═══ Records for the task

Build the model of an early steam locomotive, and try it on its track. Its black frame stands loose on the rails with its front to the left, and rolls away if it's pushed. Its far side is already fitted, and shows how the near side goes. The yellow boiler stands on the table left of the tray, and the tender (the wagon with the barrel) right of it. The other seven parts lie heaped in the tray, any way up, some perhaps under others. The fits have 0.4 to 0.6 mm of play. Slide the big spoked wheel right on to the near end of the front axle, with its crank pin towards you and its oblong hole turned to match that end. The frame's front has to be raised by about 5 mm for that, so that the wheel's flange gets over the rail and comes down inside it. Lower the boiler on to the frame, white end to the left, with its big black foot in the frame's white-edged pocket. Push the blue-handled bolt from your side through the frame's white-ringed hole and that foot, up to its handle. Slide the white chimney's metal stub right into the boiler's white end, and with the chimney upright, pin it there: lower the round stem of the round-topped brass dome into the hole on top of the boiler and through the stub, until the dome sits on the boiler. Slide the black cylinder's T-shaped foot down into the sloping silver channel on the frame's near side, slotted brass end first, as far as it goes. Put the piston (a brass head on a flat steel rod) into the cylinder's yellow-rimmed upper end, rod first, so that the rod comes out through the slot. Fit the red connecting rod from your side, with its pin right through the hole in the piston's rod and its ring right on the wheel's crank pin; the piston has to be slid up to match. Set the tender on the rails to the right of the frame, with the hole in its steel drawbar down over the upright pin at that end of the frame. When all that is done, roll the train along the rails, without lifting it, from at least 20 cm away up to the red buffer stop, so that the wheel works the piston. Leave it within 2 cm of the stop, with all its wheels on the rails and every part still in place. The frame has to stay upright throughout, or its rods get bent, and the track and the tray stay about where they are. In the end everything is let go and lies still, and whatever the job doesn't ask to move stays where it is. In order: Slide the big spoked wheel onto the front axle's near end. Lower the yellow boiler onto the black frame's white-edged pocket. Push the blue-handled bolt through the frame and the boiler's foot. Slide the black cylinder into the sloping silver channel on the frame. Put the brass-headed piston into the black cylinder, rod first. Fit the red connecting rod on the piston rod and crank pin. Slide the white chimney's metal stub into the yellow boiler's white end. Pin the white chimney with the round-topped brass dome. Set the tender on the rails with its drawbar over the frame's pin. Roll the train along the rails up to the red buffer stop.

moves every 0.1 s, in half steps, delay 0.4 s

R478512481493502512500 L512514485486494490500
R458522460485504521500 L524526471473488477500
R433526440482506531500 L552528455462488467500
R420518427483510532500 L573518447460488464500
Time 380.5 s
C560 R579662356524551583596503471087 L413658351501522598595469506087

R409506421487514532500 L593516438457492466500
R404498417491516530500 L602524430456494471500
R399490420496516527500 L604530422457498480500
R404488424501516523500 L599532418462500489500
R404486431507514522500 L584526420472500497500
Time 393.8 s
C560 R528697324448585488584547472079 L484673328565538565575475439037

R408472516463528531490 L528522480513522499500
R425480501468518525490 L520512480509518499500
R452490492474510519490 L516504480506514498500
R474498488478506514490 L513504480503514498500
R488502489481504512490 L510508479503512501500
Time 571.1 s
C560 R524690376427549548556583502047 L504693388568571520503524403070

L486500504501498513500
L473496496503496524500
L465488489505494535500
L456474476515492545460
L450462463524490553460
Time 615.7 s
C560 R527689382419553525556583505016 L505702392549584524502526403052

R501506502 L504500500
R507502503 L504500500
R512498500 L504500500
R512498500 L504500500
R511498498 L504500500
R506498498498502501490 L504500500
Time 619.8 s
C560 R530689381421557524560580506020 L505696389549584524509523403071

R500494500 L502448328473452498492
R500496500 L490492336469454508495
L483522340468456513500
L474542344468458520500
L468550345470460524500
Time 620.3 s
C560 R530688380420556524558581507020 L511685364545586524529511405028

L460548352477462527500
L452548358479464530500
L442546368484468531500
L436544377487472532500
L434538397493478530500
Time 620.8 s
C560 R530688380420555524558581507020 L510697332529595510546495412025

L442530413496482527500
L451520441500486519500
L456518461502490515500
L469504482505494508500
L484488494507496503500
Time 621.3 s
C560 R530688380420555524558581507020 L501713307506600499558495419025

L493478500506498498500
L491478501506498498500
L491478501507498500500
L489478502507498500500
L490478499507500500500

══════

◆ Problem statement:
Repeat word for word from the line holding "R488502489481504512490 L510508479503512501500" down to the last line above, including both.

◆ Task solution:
R488502489481504512490 L510508479503512501500
Time 571.1 s
C560 R524690376427549548556583502047 L504693388568571520503524403070

L486500504501498513500
L473496496503496524500
L465488489505494535500
L456474476515492545460
L450462463524490553460
Time 615.7 s
C560 R527689382419553525556583505016 L505702392549584524502526403052

R501506502 L504500500
R507502503 L504500500
R512498500 L504500500
R512498500 L504500500
R511498498 L504500500
R506498498498502501490 L504500500
Time 619.8 s
C560 R530689381421557524560580506020 L505696389549584524509523403071

R500494500 L502448328473452498492
R500496500 L490492336469454508495
L483522340468456513500
L474542344468458520500
L468550345470460524500
Time 620.3 s
C560 R530688380420556524558581507020 L511685364545586524529511405028

L460548352477462527500
L452548358479464530500
L442546368484468531500
L436544377487472532500
L434538397493478530500
Time 620.8 s
C560 R530688380420555524558581507020 L510697332529595510546495412025

L442530413496482527500
L451520441500486519500
L456518461502490515500
L469504482505494508500
L484488494507496503500
Time 621.3 s
C560 R530688380420555524558581507020 L501713307506600499558495419025

L493478500506498498500
L491478501506498498500
L491478501507498500500
L489478502507498500500
L490478499507500500500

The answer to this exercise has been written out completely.